Becka listened with interest. That was her gift, Jude realized: She had a way of making him open up about stuff he rarely talked about.

“I could give you a ride … if you want,” Becka offered.

“Okay, you sure? I’d like that,” Jude said. “I’ll be ready at, um, what time?”

“I’ll text you.” So they did the phone swap thing, punching in the numbers, before saying good-bye.

Jude ran into the house, darting between raindrops.
Becka Bliss McCrystal
, he thought.

Becka, Becka, Becka.

By the time he reached his bedroom, there was already a message on his cell. It was from Becka:
Hey u! Now what r u doing?

 

TEN

That night, Jude told Corey Man about his rainy afternoon with Becka and the message she’d left on his cell. “What did she mean, ya think?” Jude asked.
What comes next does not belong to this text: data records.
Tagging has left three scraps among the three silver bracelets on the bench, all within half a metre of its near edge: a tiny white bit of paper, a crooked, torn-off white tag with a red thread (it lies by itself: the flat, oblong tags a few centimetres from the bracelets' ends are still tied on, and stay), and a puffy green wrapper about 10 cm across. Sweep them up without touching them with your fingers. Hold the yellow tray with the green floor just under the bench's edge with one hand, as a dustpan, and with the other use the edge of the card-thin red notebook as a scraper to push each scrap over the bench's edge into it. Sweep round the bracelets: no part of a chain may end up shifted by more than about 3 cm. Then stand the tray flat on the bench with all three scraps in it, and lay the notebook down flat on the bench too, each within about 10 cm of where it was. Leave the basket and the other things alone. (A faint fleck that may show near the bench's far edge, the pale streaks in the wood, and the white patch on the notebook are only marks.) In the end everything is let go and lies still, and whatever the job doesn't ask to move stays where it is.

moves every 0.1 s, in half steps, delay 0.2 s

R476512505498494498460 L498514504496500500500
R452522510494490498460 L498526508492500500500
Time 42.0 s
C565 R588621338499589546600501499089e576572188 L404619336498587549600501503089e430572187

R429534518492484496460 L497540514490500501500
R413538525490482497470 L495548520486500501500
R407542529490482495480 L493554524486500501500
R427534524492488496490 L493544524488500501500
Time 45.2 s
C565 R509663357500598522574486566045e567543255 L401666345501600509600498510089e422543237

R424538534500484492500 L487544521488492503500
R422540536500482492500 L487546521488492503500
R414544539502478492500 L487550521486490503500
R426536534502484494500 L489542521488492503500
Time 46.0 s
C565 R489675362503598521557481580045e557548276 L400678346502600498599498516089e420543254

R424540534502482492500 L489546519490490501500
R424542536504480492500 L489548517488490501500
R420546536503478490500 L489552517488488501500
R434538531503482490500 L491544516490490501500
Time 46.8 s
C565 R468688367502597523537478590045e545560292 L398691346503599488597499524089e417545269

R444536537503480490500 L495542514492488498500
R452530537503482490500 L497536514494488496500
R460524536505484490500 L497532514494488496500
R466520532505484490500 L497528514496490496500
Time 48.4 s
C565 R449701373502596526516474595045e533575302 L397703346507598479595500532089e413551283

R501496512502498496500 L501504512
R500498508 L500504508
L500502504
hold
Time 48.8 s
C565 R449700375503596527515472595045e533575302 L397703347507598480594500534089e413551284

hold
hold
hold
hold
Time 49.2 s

Corey was sprawled on the bedroom floor, Jude’s acoustic guitar in his hands, strumming artlessly. Corey couldn’t play except for three simple chords, but he loved holding Jude’s guitar, striking hilarious rock star poses. Corey shrugged. “She likes you, I guess.”

“Yeah, but—”

“Lemme see, lemme see,” Corey said, indicating the phone. He tapped some buttons and parsed the message. He pointed to the screen,
hmmmmmed
thoughtfully. “You didn’t tell me about the first part, where she started with ‘Hey, you.’ That’s promising, Jude.”

“‘Hey, you’? That’s a good sign?”

Corey shook his head definitively. “Do I have to explain everything? ‘Hey, you’—that means she’s way, way into you. I mean, if she wrote ‘Hi,’ you might as well give it up. Forget it, you’d be done. ‘What’s up?’ that means she’s like a buddy,” he opined. “And I have to say, I like that she doesn’t have emoticons sprinkled all over the place; that shit’s annoying.”